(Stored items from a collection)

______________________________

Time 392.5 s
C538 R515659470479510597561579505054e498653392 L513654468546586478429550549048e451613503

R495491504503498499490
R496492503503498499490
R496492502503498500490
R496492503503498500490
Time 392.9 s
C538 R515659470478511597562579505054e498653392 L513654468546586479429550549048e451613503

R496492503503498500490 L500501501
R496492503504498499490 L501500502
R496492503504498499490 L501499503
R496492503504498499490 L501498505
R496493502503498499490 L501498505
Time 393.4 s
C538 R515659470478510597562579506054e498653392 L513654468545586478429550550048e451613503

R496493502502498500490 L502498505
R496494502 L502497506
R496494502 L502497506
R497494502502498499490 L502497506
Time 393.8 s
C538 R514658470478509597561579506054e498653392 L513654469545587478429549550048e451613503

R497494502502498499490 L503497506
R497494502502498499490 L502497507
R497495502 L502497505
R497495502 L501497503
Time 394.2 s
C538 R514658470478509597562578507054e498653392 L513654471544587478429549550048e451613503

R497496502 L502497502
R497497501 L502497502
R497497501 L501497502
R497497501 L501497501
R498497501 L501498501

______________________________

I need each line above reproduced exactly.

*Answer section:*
Time 392.5 s
C538 R515659470479510597561579505054e498653392 L513654468546586478429550549048e451613503

R495491504503498499490
R496492503503498499490
R496492502503498500490
R496492503503498500490
Time 392.9 s
C538 R515659470478511597562579505054e498653392 L513654468546586479429550549048e451613503

R496492503503498500490 L500501501
R496492503504498499490 L501500502
R496492503504498499490 L501499503
R496492503504498499490 L501498505
R496493502503498499490 L501498505
Time 393.4 s
C538 R515659470478510597562579506054e498653392 L513654468545586478429550550048e451613503

R496493502502498500490 L502498505
R496494502 L502497506
R496494502 L502497506
R497494502502498499490 L502497506
Time 393.8 s
C538 R514658470478509597561579506054e498653392 L513654469545587478429549550048e451613503

R497494502502498499490 L503497506
R497494502502498499490 L502497507
R497495502 L502497505
R497495502 L501497503
Time 394.2 s
C538 R514658470478509597562578507054e498653392 L513654471544587478429549550048e451613503

R497496502 L502497502
R497497501 L502497502
R497497501 L501497502
R497497501 L501497501
R498497501 L501498501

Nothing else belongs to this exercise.